Sánchez also pledged to criminalise the manipulation of algorithms to amplify illegal content and to hold executives personally liable for failures to remove it.
Separately, Spain has approved draft legislation curbing AI deepfakes, setting 16 as the age of consent for image use and banning unauthorised AI-generated likenesses in advertising.
In February, prosecutors opened a probe into major platforms over AI-generated child sexual abuse material distributed on their services, Al Jazeera reported.
The regulatory programme sits inside a wider European arc. EU lawmakers struck a political deal in March on amendments to the bloc’s AI Act, including a prohibition on non-consensual intimate deepfakes and a delay of the high-risk system deadline to December 2027.
Madrid has positioned itself as one of the bloc’s more forward-leaning capitals on enforcement, in part by building out the El Escorial data centre as a sovereign-cloud and AI platform announced by López earlier this year.
Industry opposition has been substantial. López did not name the companies he had in mind, but US filings show 11 American technology companies spent roughly $20 million on federal lobbying in the first three months of 2026, averaging $226,000 a day, according to figures reported by industry trackers.
The Spanish minister suggested the same pressure had reached Madrid, where it has so far failed to slow the legislative timetable.

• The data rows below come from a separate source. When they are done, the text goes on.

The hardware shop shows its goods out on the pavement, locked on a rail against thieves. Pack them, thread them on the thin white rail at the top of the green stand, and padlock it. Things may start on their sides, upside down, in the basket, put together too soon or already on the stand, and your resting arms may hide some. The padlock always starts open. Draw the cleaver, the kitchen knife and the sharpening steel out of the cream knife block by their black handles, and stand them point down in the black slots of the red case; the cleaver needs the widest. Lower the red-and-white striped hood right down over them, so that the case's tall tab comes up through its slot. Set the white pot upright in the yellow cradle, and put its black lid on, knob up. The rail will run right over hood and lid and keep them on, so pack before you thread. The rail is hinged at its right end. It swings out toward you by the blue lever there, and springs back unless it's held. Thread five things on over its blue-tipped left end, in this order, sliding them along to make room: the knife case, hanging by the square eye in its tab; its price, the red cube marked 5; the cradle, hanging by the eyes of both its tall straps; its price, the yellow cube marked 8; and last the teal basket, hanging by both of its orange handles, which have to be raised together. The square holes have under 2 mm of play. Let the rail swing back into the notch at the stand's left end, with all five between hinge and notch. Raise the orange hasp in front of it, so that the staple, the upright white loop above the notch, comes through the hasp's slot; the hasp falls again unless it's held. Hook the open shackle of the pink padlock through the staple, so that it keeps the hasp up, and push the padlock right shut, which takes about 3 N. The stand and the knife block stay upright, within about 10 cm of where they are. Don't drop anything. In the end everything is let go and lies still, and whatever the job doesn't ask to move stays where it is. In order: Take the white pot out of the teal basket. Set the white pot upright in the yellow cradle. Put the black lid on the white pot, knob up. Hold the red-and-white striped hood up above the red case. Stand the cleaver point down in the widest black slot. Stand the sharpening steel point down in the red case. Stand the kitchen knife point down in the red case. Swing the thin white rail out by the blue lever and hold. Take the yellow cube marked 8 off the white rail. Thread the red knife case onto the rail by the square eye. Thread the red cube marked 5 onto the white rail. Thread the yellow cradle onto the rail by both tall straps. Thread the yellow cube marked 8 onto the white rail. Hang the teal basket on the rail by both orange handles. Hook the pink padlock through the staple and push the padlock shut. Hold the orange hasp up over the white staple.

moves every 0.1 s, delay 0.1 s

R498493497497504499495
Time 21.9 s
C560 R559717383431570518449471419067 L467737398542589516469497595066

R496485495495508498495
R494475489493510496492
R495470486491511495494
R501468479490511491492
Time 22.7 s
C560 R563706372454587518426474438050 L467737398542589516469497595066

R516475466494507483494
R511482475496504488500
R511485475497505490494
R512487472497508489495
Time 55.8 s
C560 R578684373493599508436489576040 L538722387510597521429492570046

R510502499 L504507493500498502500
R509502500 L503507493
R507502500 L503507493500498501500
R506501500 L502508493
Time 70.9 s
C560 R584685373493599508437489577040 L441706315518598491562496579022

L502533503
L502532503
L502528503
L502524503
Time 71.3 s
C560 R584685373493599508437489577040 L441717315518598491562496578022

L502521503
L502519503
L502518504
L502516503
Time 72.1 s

Not all of Spain’s moves have landed cleanly. The under-16 proposal drew a personal attack from Elon Musk, who called Sánchez a “fascist totalitarian” on X in February, and child-rights groups have criticised parts of the package as more performative than enforceable.
Verification systems strong enough to meet López’s stated standard, of “real barriers, not just checkboxes,” remain technically and legally contested across Europe.
What is no longer contested is the direction of travel. Australia, France, Denmark and now Spain have legislated or announced age-gated access to social platforms within roughly a year of each other, and Sánchez has been pushing for an EU-wide adoption through what he calls a “coalition of the digitally willing.”
The Spanish package, if it clears parliament intact, will be one of the more aggressive national tests of whether such rules can survive both lobbying and legal challenge.
The under-16 amendment is expected to face its next parliamentary vote in the coming weeks.